14. The system of claim 8, wherein the operations further comprise:

receiving new video of an individual extracting one or more individual-specific per-frame pose features from the new video;

extracting one or more individual-specific per-video temporal features from the new video;

causing a machine-learning model to generate at least one of an individual-specific risk level prediction or an individual-specific severity score based on the individual-specific one or more per-frame pose features and individual-specific the one or more per-video temporal features;

producing an output from the machine-learning model based on at least one of the individual-specific risk level prediction or the individual-specific severity score, the output comprising at least one of an individual-specific condition diagnosis or an individual-specific treatment recommendation;

configuring, by the computing hardware, a graphical user interface based on the output; and

providing, by the computing hardware, the graphical user interface for display on a computing device.
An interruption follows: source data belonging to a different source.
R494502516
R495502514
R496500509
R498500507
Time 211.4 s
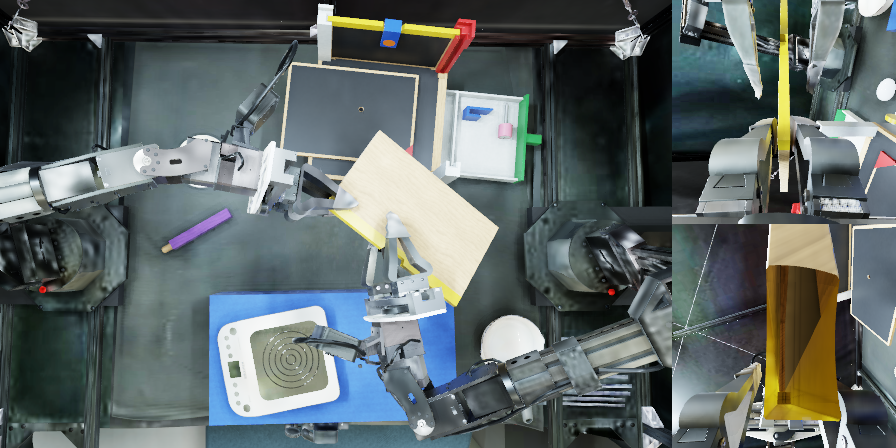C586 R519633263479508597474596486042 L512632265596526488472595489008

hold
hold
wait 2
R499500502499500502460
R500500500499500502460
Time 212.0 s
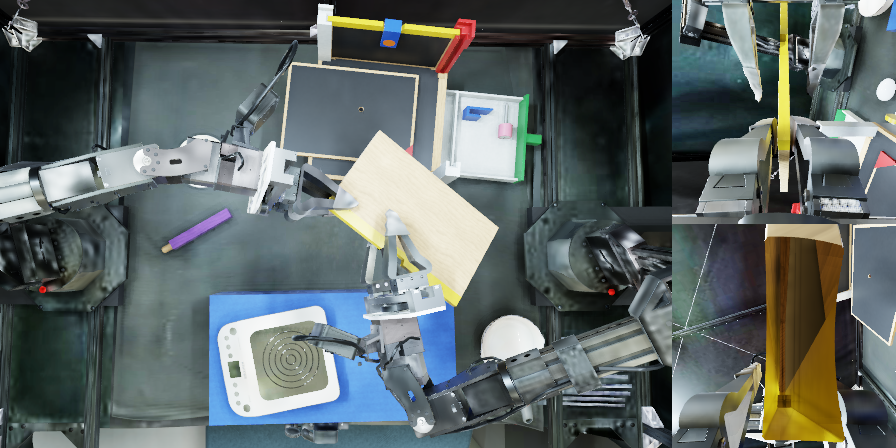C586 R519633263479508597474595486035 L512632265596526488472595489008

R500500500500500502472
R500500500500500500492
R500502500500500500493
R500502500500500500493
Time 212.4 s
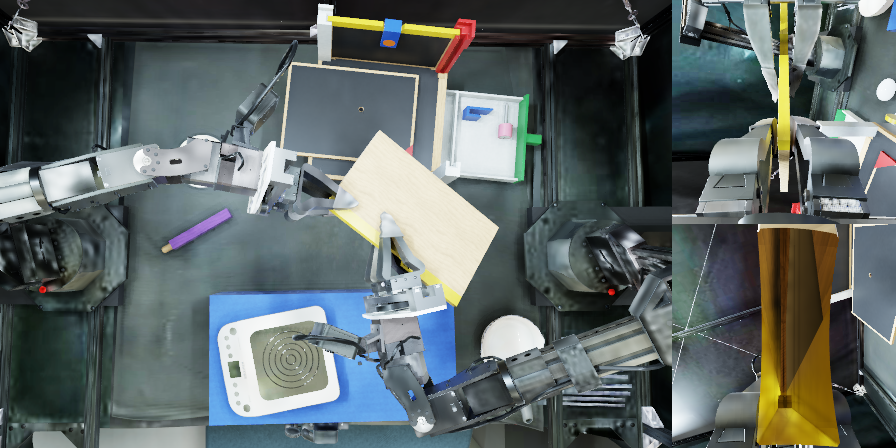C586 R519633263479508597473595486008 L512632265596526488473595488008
15. The method of claim 14, wherein the operations further comprise:

providing the new video of the individual, the one or more individual-specific per-frame pose features from the new video, one or more individual-specific per-video temporal features from the new video, and the individual-specific condition diagnosis or the individual-specific treatment recommendation as additional training data to the machine learning model for the first task.

16. A method comprising:

receiving, by computing hardware, a first video at a first time;

extracting, by the computing hardware, one or more first per-frame pose features from the first video;

extracting, by the computing hardware, one or more first per-video temporal features from the first video;

causing, by the computing hardware, at least one of a first machine-learning model or a first rules-based mode to generate at least one of a first risk level prediction or a first severity score based on the one or more first per-frame pose features and the one or more first per-video temporal features, the first risk level prediction or the first severity score being related to a potential diagnosis of a medical condition;

causing, by the computing hardware, at least one of a second machine-learning model or a second rules-based model to generate a treatment recommendation based on the at least one of the first risk level prediction or the first severity score;

receiving, by computing hardware, a second video at a second time subsequent to execution of at least a portion of a treatment plan indicated by the treatment recommendation;

extracting, by the computing hardware, one or more second per-frame pose features from the second video;

extracting, by the computing hardware, one or more second per-video temporal features from the second video;

causing, by the computing hardware, at least one of the first machine-learning model or the first rules-based mode to generate at least one of a second risk level prediction or a second severity score based on the one or more second per-frame pose features and the one or more second per-video temporal features;

generating a comparison of at least one of the first risk level prediction or the second severity score with the second risk level prediction or the second severity score based;

configuring, by the computing hardware a graphical user interface with an indication of the comparison; and

providing, by the computing hardware, the graphical user interface for display on a computing device.

17. The method of claim 16, further comprising providing, by the computing hardware, the comparison and the treatment plan as training data to at least one of the second machine-learning model or the rules-based model.

18. The method of claim 16, wherein:

the first machine-learning model is the second machine-learning model; and

the first rules-based model is the second rules-based model.